Developing a model to do exactly what we have envisioned is a big challenge because it is a specific task that not many people have thought about before. This includes trying out different types of neural networks, such as convolutional neural networks, different types of recurrent neural networks, LSTMs as well as the famous transformers. Creating models that put these layers in the right order is a painstaking task and it requires a lot of thinking but also trying out because it is almost impossible to predict how the neural network will actually behave and which model is the best without testing it. One of the most difficult parts of this project is obtaining relevant data regarding a specific company’s stock prices and weather information. In order for the model to be able to have good training and predictions, the data needs to be high frequency and high fidelity. This in turn means that we would have a huge amount of data that requires bigger processing power for the model. Nevertheless, the model might be overfitting if we provide it with a lot of data.
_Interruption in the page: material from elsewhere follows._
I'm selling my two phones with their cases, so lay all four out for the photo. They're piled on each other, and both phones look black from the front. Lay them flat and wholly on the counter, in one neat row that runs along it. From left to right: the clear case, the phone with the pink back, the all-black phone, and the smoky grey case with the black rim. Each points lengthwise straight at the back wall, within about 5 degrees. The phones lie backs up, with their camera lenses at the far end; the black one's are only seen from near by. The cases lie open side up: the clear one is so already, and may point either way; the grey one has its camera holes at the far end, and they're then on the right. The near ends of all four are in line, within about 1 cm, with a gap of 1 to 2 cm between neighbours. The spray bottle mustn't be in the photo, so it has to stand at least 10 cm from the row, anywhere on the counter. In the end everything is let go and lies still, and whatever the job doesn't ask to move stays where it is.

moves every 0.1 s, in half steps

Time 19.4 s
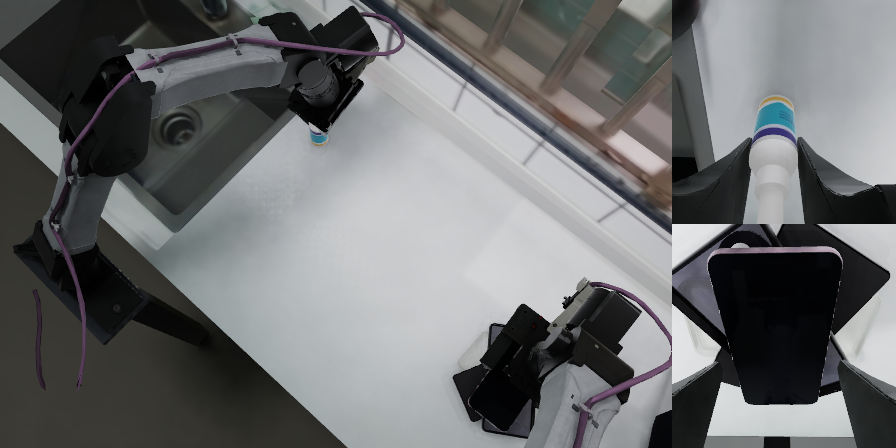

Thus, one must find a good balance between the high data volume, processing power and overfitting. This is a process that requires hyperparameter fine-tuning, including the learning rate, hidden dimension size as well as the number of hidden layers and other layer types.

Insights: Are there any concrete results you can show at this point?

Yes, we’ve been able to predict both future dewpoint temperature very well using many different pieces of weather data as well as being able to predict future stock prices using just the closing price. .

Plan: Are you on track with your project?

What do you need to dedicate more time to? We are able to predict future stock prices based on past stock data, as well as predicting dew point temperature data of a region from various climate parameters. We plan to further predict the yields of specific crops and also the stock price of agriculture companies in the region. Then we will train another model that takes in the price predictions from the two models and ensemble for a better prediction. What are you thinking of changing, if anything? Right now we’re working on making the code more easily digestible so that when we add more things on we have a very solid foundation on which to build. We are working on letting the model use ground truth information for a certain window size and then predicting one value after that, and also letting the model predict future values based off of its own predictions, right now the code is being changed to better accommodate switching between both modes.

What's next for Quantitative CNN-LSTM Stock Forecast with Weather Data

Implement different ideas to refine the prediction.